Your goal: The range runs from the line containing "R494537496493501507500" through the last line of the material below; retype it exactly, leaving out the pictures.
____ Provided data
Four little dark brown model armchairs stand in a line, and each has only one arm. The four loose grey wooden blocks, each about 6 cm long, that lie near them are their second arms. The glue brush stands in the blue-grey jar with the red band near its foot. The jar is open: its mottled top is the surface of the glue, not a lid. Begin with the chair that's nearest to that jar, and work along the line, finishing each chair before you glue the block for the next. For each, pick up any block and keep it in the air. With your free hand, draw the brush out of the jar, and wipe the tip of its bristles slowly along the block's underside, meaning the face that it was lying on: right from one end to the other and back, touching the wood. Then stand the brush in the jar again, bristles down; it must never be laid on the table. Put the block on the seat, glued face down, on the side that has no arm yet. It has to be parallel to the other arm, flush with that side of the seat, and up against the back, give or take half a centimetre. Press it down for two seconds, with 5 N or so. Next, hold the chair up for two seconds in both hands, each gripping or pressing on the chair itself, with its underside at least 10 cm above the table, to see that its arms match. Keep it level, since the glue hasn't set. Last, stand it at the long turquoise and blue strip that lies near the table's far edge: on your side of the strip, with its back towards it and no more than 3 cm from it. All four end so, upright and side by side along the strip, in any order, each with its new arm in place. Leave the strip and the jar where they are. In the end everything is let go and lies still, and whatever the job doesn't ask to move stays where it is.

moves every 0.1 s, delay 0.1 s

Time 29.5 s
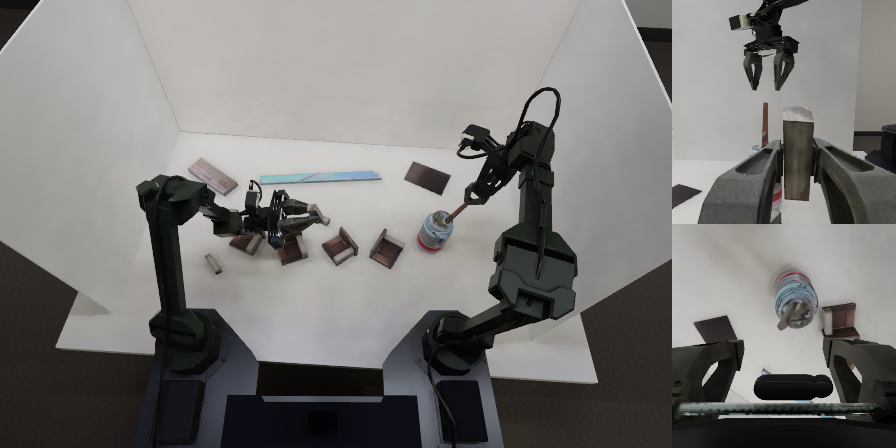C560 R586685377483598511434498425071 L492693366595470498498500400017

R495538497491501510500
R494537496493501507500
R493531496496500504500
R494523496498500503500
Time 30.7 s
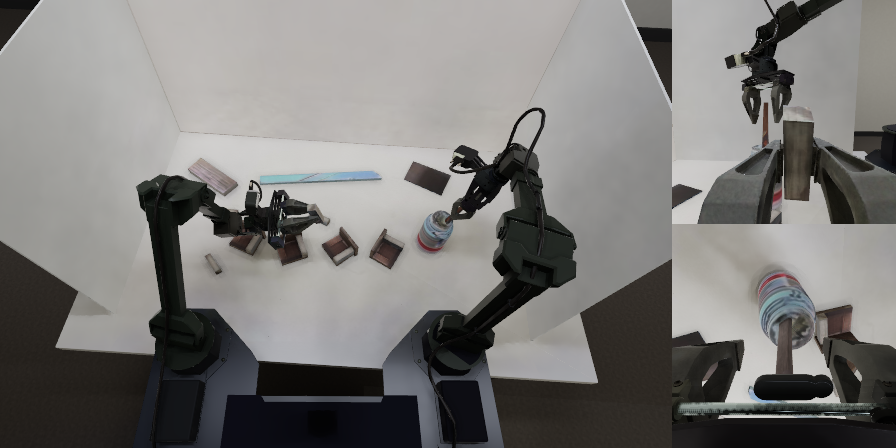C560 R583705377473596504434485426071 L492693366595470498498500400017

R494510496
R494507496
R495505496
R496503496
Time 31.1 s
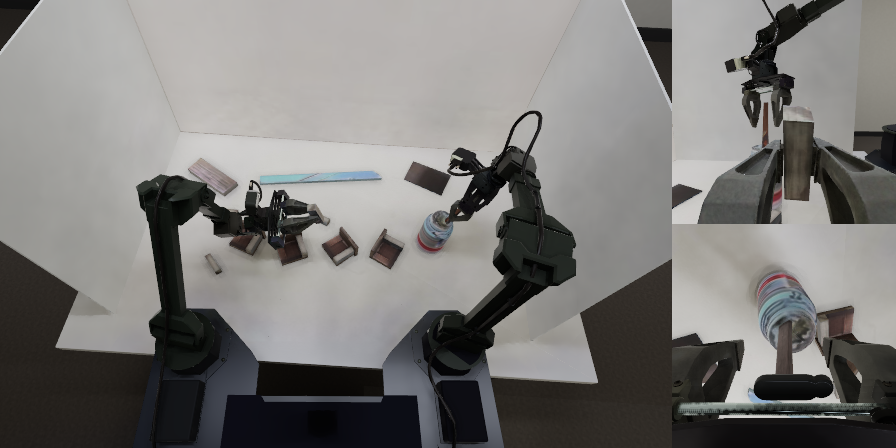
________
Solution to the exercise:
R494537496493501507500
R493531496496500504500
R494523496498500503500
Time 30.7 s
C560 R583705377473596504434485426071 L492693366595470498498500400017

R494510496
R494507496
R495505496
R496503496
Time 31.1 s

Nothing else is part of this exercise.